Problem Description
Alice is typing a target string but might accidentally press a key too long. When this happens, a letter is output multiple times instead of the intended number. However, such an error occurs on at most one key press throughout the entire string. Given the final displayed string word, determine how many possible original strings Alice might have intended to type.
Key Insights
- The final string can be divided into groups of consecutive identical characters.
- For any group with a single character, no error could have occurred.
- If a group has length L ≥ 2, then an error may have occurred in that group. Specifically, if that group is the one with the error, the intended number of characters could be any value between 1 and L-1.

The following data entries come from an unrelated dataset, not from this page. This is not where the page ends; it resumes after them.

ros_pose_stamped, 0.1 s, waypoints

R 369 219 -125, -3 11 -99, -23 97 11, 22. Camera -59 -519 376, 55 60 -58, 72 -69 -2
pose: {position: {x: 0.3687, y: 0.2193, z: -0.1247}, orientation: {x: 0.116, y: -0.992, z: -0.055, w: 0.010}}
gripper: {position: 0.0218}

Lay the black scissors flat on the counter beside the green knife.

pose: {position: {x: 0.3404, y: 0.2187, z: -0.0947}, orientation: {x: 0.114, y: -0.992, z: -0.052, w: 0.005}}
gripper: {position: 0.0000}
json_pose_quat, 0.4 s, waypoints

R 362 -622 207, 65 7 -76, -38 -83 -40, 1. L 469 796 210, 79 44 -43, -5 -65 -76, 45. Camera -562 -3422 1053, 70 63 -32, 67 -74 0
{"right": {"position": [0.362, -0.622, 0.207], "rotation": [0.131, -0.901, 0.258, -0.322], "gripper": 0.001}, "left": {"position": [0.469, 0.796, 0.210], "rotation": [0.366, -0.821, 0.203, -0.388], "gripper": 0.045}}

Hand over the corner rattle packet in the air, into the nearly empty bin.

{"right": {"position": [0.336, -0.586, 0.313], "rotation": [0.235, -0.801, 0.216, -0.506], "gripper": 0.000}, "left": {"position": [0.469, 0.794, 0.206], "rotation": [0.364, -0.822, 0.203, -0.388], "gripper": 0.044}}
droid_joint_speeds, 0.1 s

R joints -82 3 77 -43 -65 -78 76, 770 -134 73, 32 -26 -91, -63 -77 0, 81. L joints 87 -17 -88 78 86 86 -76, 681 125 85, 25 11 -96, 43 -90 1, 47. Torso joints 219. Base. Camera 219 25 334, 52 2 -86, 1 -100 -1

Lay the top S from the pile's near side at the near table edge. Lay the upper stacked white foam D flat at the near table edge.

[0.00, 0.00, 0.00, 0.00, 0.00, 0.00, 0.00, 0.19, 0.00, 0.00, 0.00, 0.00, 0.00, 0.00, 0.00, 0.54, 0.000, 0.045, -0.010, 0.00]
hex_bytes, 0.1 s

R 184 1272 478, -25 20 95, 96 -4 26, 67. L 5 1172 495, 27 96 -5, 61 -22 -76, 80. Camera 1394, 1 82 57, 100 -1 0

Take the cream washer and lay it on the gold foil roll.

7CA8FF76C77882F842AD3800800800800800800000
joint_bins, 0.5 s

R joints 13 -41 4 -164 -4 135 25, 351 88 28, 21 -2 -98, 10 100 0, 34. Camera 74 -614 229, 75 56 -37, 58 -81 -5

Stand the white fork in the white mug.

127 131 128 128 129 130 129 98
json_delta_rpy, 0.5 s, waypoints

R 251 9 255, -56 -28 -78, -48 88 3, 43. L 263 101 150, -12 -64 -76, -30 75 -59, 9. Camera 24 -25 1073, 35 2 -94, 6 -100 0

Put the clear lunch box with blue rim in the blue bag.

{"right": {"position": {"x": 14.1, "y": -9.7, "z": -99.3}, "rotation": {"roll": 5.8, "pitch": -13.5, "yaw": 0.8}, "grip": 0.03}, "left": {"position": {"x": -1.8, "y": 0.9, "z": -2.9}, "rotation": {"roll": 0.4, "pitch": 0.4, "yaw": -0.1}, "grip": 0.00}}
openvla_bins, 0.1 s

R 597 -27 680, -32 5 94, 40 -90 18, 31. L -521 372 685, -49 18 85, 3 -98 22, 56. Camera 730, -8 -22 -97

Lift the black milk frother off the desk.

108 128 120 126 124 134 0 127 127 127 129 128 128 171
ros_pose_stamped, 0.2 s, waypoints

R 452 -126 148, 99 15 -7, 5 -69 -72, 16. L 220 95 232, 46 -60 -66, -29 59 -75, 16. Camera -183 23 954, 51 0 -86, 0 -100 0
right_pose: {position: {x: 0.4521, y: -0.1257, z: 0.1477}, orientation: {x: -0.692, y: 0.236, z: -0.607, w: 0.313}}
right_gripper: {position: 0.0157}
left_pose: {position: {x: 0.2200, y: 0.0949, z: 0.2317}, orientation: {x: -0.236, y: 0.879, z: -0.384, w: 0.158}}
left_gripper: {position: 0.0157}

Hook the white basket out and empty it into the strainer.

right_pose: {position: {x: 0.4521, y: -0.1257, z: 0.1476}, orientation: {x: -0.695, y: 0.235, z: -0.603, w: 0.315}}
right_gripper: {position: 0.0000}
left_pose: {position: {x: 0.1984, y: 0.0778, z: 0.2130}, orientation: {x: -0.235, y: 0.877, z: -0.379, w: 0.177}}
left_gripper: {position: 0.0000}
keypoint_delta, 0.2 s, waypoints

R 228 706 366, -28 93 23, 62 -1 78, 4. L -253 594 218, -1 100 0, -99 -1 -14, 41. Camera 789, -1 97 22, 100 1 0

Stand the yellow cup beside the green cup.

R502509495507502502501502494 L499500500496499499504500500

- Since at most one error occurred, if an error happens in a group the other groups must be exactly as displayed.
- Additionally, it’s possible that no error occurred in any group, in which case the intended string is exactly the final string.
Space and Time Complexity
Time Complexity: O(n), where n is the length of the word (we scan the string once).
Space Complexity: O(1) (using only a few counters and variables).
Solution
We solve the problem by iterating through the string and grouping consecutive identical characters. For each group:
- If its length is 1, there is only one possibility (no error).
- If its length is L (L ≥ 2), then if that group was the error group, the intended count could be any integer from 1 to L-1 (L-1 possibilities), otherwise the group remains as is.
Since the error occurs in at most one group, we can choose one group to “fix” (if eligible) while leaving all others unchanged. Thus, the total possibilities equals: 1 (case when no error occurred in any group) plus the sum of (L-1) for every group with length ≥2.
The algorithm uses a single pass (or a pass over groups) and constant extra space.